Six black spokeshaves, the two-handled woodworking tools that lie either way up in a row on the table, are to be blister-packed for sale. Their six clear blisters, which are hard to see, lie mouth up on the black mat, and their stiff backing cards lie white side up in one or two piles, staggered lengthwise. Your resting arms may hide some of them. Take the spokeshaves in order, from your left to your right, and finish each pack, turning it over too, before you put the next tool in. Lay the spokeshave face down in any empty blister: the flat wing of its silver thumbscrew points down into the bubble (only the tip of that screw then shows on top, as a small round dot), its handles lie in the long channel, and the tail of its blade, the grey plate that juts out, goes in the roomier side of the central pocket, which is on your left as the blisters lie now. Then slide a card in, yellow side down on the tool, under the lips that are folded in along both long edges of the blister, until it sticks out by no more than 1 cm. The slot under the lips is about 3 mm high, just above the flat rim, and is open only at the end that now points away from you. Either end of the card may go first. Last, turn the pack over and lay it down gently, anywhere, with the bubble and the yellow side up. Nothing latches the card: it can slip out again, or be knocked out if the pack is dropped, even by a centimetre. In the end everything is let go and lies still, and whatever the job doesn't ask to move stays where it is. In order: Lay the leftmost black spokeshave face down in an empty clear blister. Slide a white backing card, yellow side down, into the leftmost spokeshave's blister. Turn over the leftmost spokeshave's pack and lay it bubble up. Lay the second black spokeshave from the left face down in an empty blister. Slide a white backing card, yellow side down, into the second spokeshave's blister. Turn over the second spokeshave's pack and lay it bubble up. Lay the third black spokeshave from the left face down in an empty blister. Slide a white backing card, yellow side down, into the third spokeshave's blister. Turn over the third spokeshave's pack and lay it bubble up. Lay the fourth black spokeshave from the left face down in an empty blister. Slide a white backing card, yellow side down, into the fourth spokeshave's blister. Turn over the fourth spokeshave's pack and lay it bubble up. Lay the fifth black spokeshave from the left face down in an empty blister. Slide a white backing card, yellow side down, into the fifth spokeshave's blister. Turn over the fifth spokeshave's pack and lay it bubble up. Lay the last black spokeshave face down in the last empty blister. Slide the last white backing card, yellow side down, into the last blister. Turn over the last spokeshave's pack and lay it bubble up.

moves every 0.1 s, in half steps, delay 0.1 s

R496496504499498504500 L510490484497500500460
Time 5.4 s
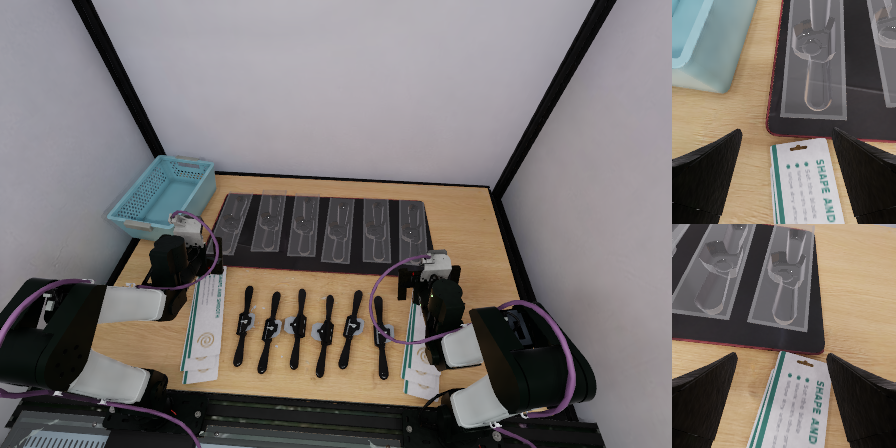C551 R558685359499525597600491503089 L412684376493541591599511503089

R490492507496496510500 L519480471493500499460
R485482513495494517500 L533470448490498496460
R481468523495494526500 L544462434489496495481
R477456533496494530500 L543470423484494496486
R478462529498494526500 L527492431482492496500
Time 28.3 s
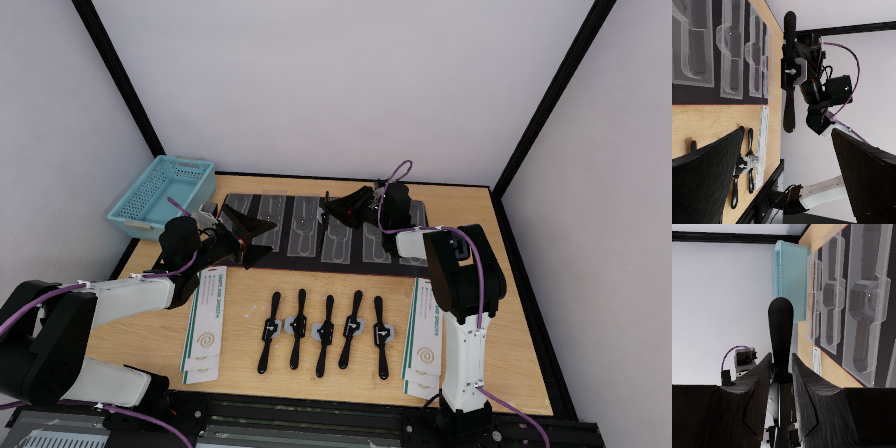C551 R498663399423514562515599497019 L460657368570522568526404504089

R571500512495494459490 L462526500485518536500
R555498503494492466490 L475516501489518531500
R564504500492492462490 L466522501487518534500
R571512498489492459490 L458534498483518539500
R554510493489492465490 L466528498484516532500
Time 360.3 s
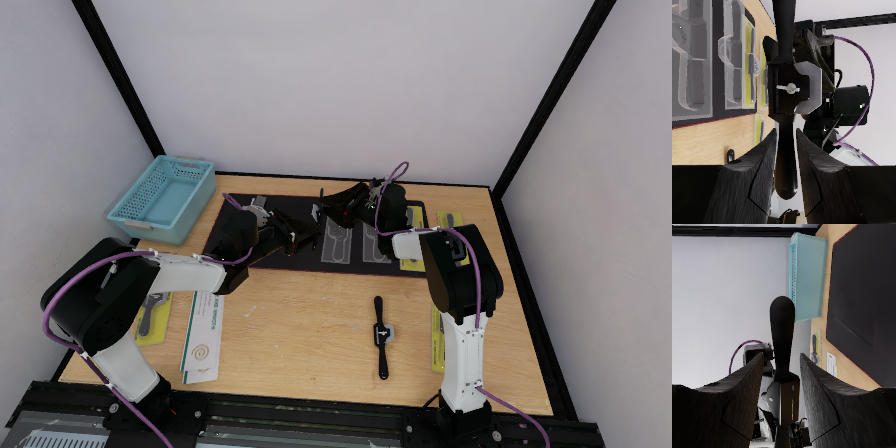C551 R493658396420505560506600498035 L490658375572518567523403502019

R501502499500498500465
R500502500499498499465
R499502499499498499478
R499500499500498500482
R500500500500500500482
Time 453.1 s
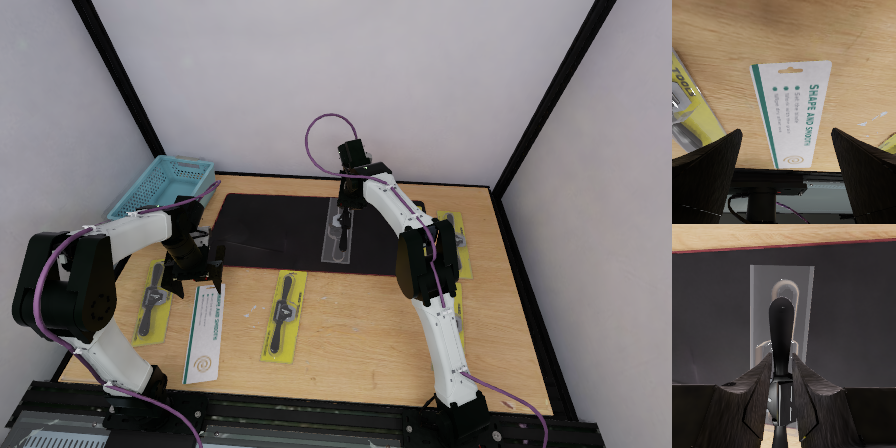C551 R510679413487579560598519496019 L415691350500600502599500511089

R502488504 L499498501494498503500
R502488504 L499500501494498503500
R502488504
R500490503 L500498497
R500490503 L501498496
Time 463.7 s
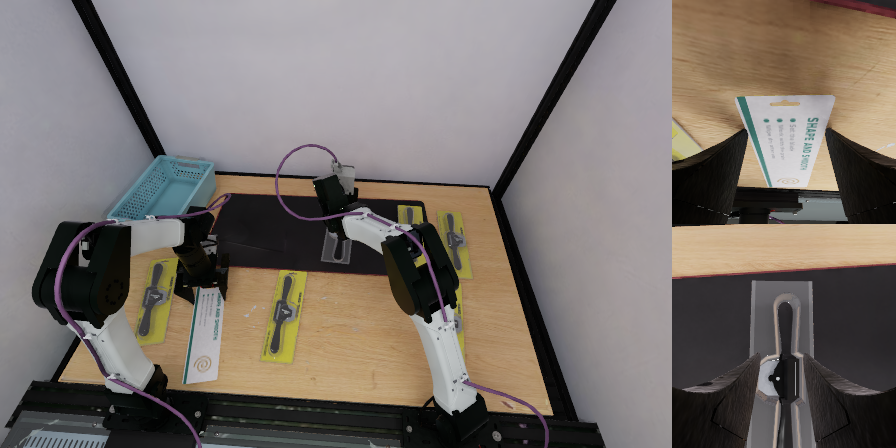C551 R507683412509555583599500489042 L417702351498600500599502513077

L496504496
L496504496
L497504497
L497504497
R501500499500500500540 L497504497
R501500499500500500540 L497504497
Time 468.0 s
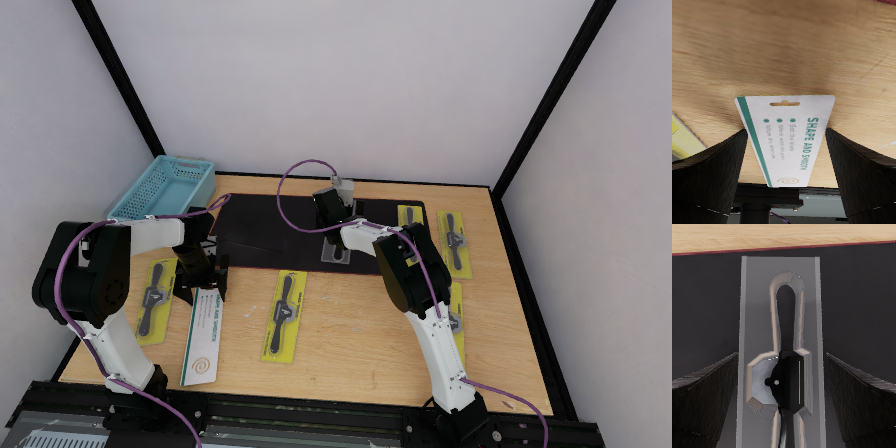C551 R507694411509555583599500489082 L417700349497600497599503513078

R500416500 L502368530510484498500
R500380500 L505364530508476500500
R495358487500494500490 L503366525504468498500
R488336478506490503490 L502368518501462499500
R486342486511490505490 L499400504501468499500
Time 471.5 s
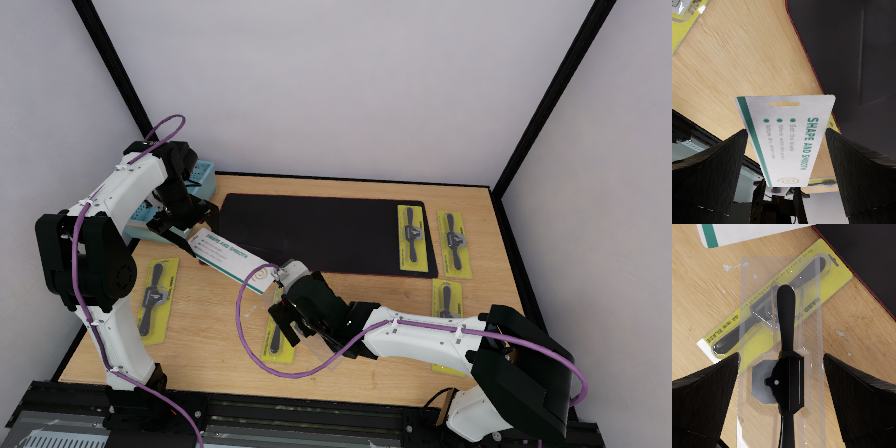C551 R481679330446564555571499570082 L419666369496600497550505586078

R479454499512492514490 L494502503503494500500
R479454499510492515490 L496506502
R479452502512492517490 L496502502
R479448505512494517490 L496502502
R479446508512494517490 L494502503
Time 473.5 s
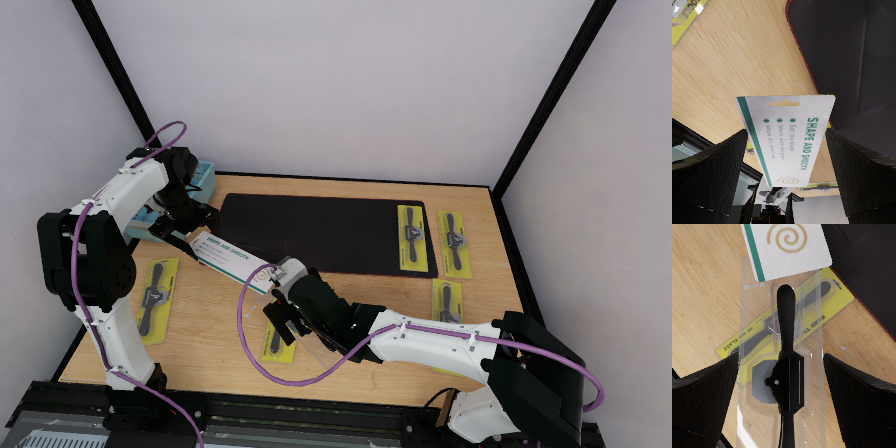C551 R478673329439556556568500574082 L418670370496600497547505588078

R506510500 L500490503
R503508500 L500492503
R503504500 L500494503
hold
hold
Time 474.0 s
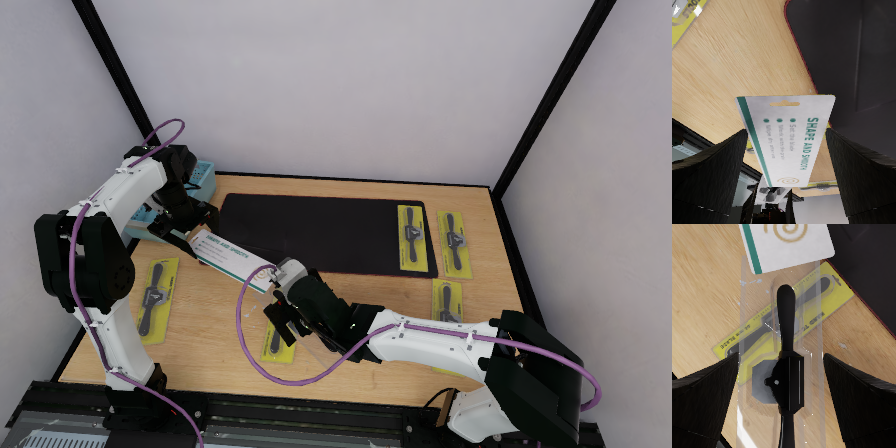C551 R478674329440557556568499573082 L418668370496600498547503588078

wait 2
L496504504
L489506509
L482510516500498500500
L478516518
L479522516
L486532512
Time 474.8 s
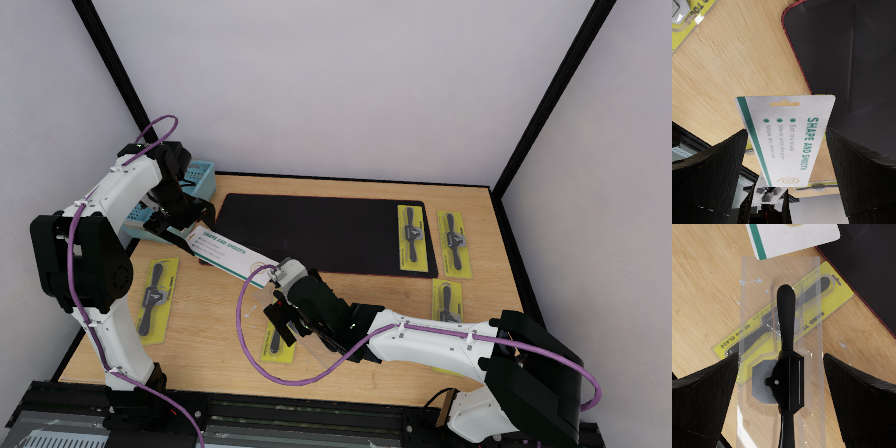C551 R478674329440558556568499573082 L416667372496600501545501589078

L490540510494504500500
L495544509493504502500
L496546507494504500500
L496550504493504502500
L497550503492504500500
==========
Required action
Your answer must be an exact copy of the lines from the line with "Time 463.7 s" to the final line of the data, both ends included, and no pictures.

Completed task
Time 463.7 s
C551 R507683412509555583599500489042 L417702351498600500599502513077

L496504496
L496504496
L497504497
L497504497
R501500499500500500540 L497504497
R501500499500500500540 L497504497
Time 468.0 s
C551 R507694411509555583599500489082 L417700349497600497599503513078

R500416500 L502368530510484498500
R500380500 L505364530508476500500
R495358487500494500490 L503366525504468498500
R488336478506490503490 L502368518501462499500
R486342486511490505490 L499400504501468499500
Time 471.5 s
C551 R481679330446564555571499570082 L419666369496600497550505586078

R479454499512492514490 L494502503503494500500
R479454499510492515490 L496506502
R479452502512492517490 L496502502
R479448505512494517490 L496502502
R479446508512494517490 L494502503
Time 473.5 s
C551 R478673329439556556568500574082 L418670370496600497547505588078

R506510500 L500490503
R503508500 L500492503
R503504500 L500494503
hold
hold
Time 474.0 s
C551 R478674329440557556568499573082 L418668370496600498547503588078

wait 2
L496504504
L489506509
L482510516500498500500
L478516518
L479522516
L486532512
Time 474.8 s
C551 R478674329440558556568499573082 L416667372496600501545501589078

L490540510494504500500
L495544509493504502500
L496546507494504500500
L496550504493504502500
L497550503492504500500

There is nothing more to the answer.